Even small increases in blood pressure across the population can have adverse health effects. But these latest findings indicated significant changes across a large portion of the population.

Systolic and diastolic blood pressure increases were seen across genders and all adult age groups. However, larger increases were seen in women for both systolic and diastolic blood pressure, large increases in older participants for systolic blood pressure, and increases in diastolic blood pressure among younger participants.

Hypertension, or high blood pressure, affects roughly half of all US adults. Researchers observed during the pandemic many adults were not exercising as much, they were overeating more, or eating more unhealthy foods, they increased alcohol consumption, decreased visits to the doctor, and faced intense stress.

The conditions were largely linked to the increased isolation, depression, financial burden, and overall decrease in well-being most Americans experienced during the COVID-19 pandemic.

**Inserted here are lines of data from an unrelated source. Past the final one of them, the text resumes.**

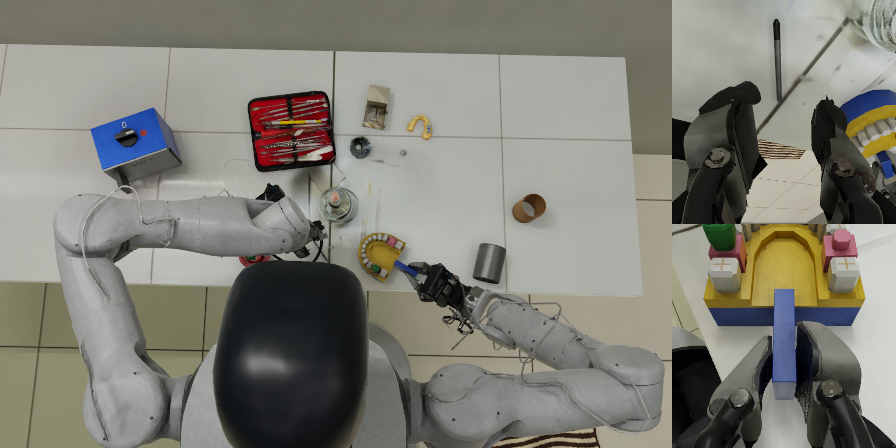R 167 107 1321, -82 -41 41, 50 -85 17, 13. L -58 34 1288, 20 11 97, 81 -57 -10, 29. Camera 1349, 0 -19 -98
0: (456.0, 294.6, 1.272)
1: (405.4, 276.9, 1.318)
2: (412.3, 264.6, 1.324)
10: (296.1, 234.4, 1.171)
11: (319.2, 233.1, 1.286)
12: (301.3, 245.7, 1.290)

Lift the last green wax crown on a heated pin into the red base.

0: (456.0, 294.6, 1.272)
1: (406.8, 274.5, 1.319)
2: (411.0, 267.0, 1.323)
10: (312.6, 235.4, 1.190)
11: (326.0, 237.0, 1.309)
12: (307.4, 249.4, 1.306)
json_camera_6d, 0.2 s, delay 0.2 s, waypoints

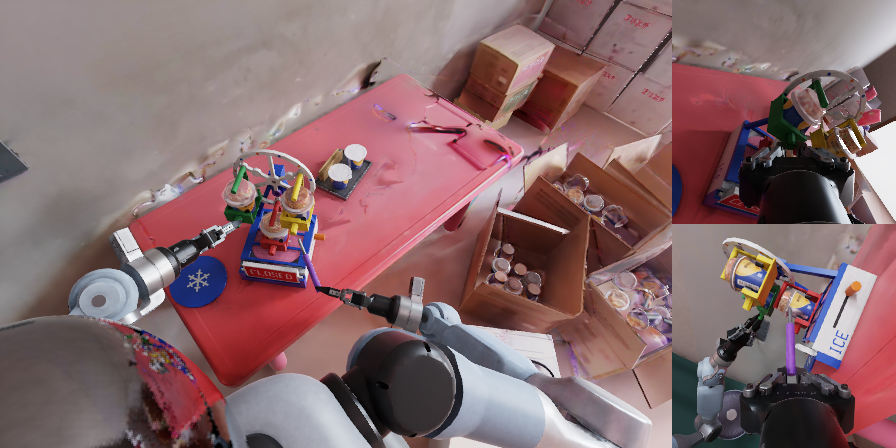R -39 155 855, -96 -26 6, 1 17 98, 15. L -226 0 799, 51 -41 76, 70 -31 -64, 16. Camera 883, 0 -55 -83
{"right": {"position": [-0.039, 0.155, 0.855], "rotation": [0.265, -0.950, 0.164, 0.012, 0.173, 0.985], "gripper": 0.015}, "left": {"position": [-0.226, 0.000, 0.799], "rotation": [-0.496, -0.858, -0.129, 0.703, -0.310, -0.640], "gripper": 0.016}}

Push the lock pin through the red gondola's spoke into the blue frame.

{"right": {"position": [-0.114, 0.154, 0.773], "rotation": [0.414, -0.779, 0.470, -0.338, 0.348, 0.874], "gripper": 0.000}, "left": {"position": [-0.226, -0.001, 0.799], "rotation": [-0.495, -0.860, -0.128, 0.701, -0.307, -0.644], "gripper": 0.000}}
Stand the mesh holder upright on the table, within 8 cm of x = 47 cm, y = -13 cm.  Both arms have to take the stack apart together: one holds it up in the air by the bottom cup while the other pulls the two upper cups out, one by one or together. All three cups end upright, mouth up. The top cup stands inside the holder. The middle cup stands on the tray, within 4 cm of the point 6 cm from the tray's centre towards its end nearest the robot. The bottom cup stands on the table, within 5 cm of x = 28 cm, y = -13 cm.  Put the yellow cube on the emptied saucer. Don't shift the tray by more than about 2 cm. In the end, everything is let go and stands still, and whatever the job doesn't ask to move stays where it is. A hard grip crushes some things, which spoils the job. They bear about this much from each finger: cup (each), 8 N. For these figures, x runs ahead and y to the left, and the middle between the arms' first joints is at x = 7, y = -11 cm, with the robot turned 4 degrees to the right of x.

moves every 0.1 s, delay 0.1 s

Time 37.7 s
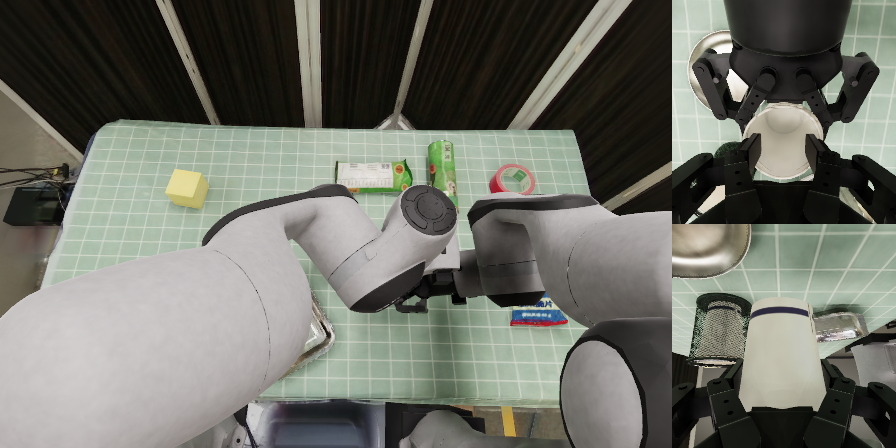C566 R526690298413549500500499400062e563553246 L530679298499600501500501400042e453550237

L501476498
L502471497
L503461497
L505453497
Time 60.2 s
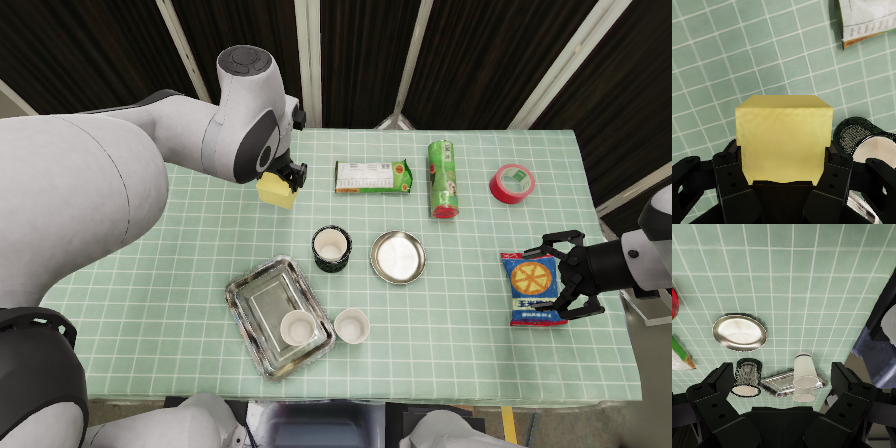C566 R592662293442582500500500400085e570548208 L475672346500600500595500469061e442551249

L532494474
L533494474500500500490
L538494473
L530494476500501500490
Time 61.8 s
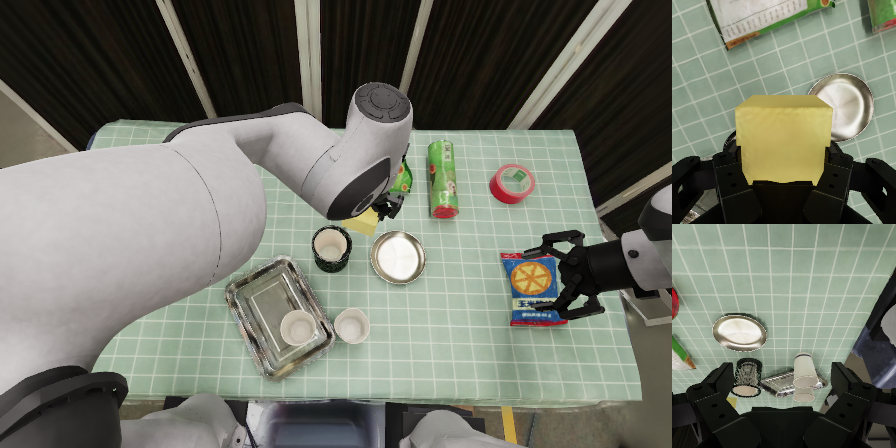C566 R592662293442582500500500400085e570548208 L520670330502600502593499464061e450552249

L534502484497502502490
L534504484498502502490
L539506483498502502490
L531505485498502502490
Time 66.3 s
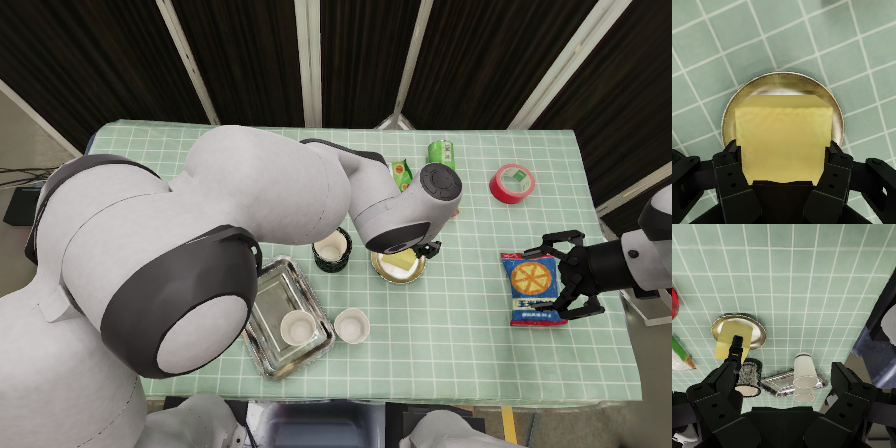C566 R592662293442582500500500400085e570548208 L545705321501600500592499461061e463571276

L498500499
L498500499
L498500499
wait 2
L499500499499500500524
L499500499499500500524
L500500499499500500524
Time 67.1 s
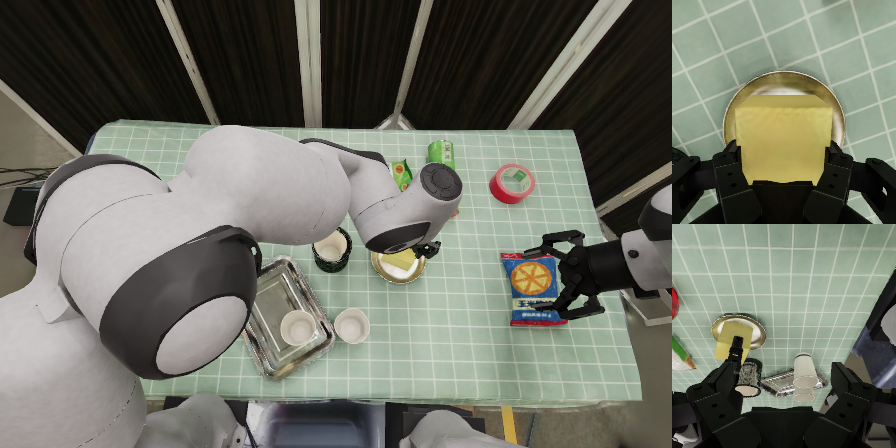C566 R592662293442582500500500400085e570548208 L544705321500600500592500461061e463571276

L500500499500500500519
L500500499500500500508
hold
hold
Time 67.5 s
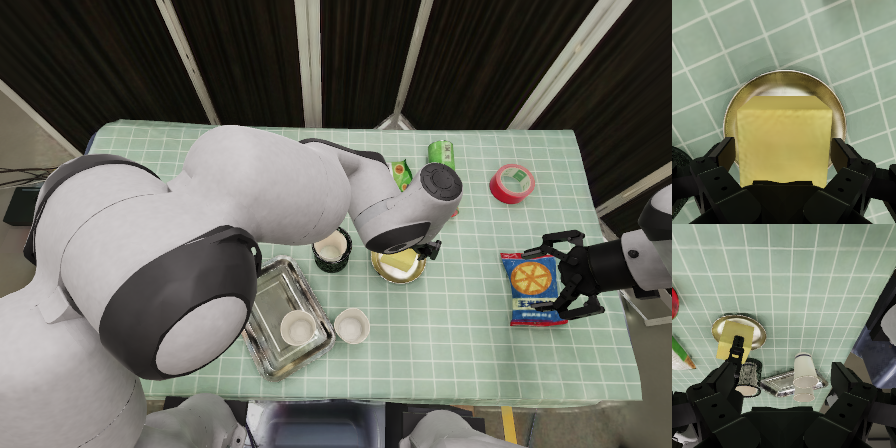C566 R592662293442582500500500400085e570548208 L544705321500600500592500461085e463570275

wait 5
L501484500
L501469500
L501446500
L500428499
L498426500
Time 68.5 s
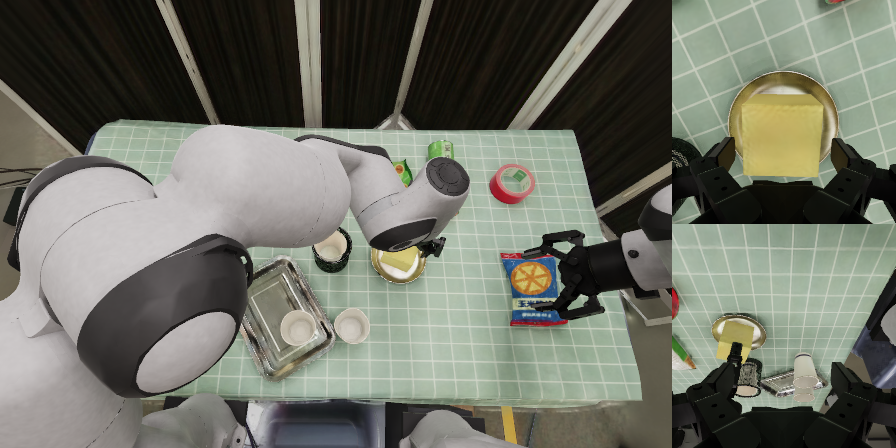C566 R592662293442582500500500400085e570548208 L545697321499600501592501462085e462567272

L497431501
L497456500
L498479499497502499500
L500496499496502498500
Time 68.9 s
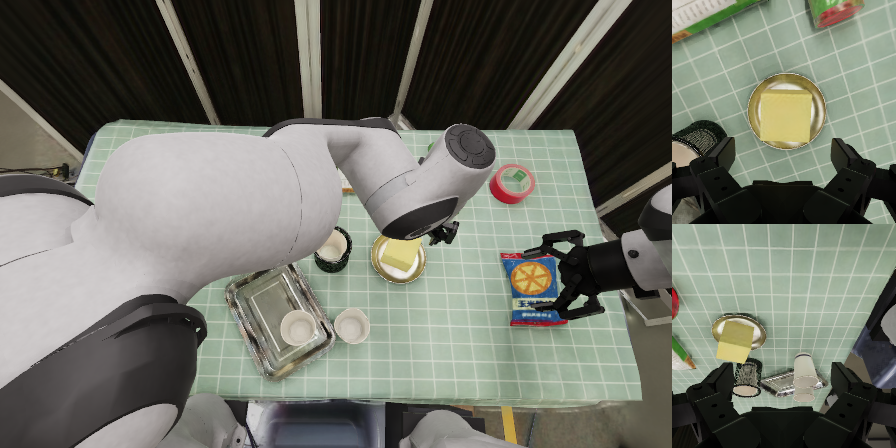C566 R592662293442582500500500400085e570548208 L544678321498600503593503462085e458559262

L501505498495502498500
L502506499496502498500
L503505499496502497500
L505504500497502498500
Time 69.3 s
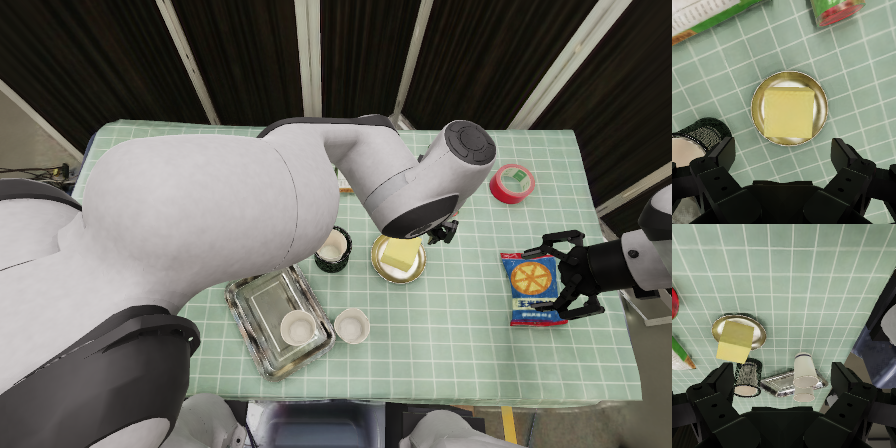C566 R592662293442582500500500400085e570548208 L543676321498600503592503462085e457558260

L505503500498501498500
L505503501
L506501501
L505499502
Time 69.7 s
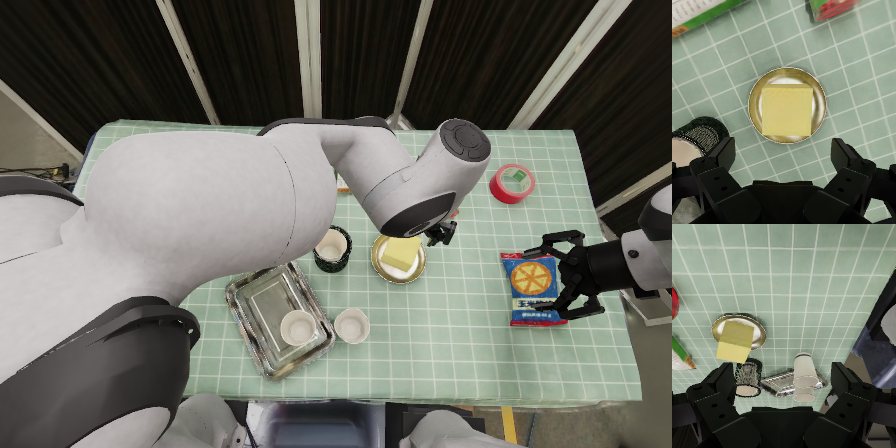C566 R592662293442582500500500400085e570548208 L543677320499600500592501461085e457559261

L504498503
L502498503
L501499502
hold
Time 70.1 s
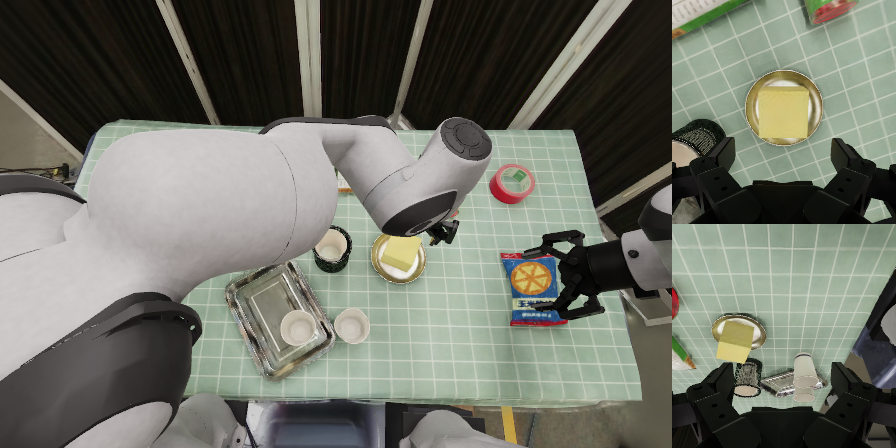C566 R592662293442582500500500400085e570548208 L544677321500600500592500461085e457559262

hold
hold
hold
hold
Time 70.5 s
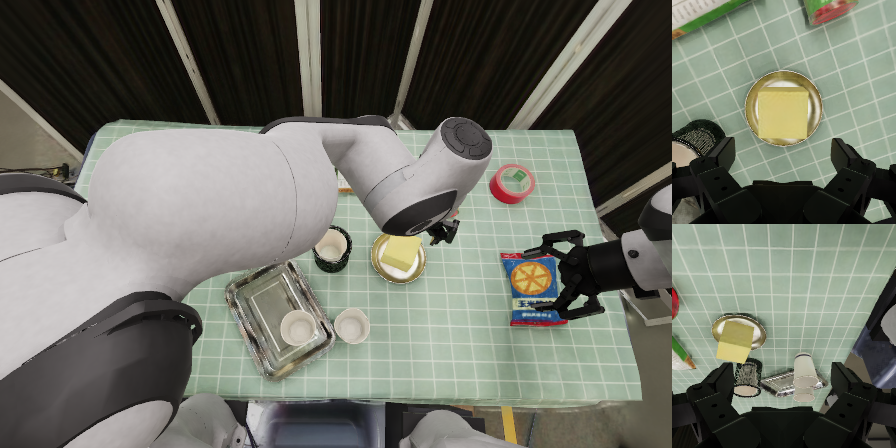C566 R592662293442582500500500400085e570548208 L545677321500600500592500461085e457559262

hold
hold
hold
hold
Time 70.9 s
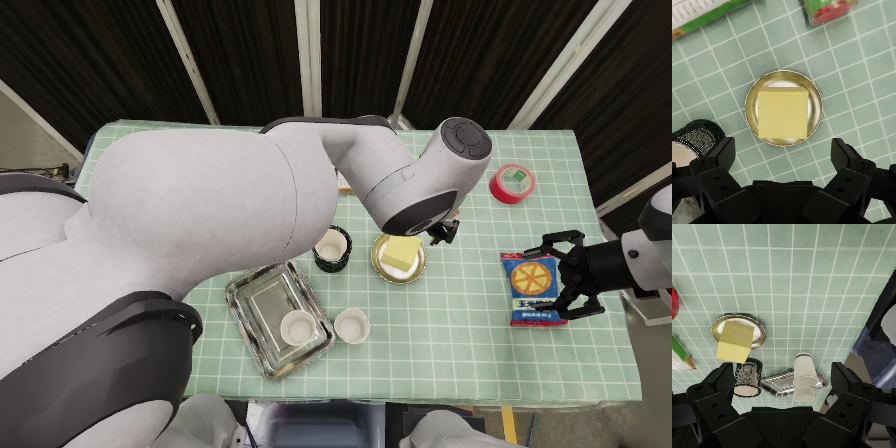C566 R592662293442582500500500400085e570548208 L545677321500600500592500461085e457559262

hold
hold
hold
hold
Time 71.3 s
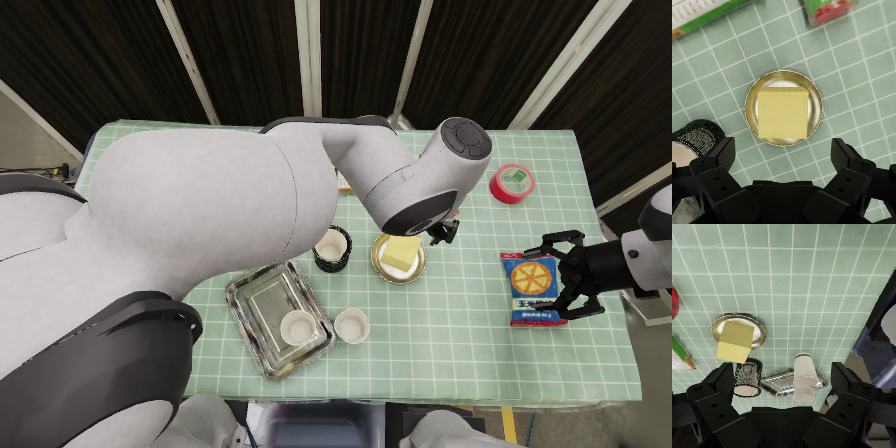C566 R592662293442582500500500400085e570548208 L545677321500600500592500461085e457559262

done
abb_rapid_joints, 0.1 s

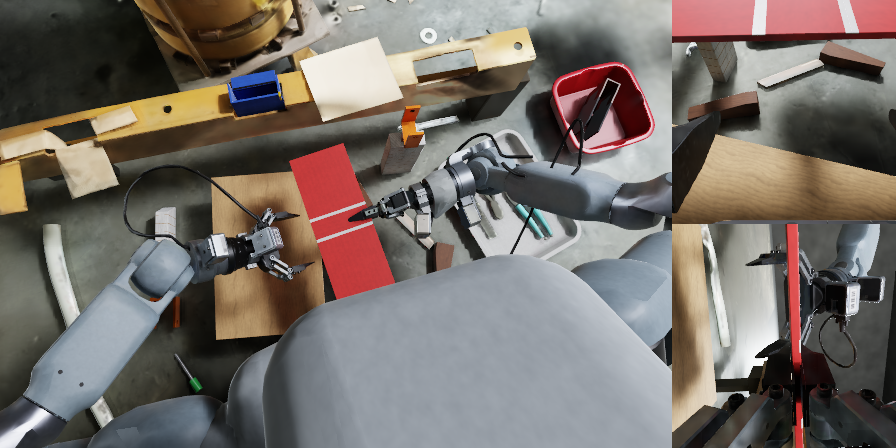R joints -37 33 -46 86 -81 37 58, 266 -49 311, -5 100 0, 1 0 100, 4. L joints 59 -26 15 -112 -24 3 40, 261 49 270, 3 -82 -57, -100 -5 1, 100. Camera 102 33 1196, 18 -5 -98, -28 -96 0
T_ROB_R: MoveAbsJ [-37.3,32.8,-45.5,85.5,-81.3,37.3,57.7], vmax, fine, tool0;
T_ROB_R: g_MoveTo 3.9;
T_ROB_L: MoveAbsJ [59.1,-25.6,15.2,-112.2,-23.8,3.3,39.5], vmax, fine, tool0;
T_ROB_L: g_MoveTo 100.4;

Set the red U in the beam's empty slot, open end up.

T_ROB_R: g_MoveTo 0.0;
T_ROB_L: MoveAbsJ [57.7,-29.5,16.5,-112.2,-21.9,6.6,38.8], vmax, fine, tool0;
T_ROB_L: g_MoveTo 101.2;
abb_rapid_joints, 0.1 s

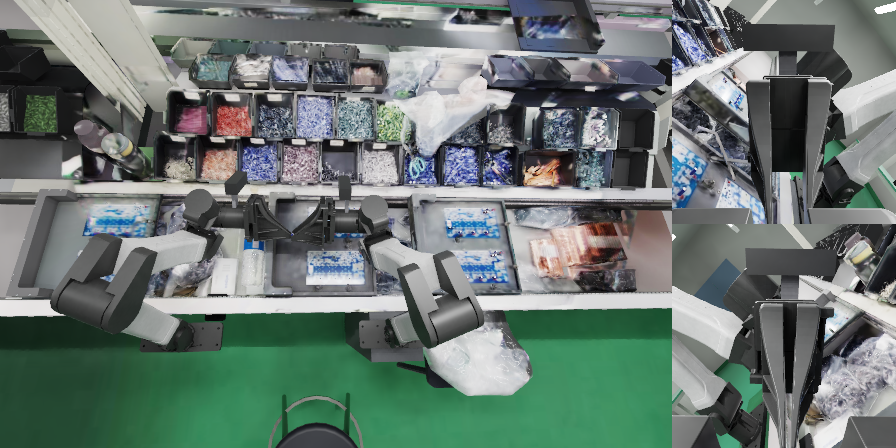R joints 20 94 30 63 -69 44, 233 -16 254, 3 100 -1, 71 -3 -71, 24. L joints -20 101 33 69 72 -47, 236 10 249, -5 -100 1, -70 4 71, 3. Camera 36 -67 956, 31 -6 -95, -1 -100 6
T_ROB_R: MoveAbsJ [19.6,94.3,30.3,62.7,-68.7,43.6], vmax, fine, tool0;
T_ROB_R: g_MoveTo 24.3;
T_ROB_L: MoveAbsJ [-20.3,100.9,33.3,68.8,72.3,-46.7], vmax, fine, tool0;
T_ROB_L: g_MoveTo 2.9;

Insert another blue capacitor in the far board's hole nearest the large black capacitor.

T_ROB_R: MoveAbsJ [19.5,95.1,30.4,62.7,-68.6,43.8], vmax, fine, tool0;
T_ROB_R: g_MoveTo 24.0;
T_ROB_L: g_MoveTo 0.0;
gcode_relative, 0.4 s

More than 785,000 Americans have lost their lives to COVID-19 to date. Many Americans were already suffering with hypertension before the onset of the pandemic.

Hypertension is known as the “silent killer” because there are often few symptoms, or the symptoms go unrecognized leading to serious side effects and death.

Researchers say the findings of the new study highlight a need to emphasize blood pressure control as a national public health priority, especially as the nation continues to grapple with the effects of the pandemic.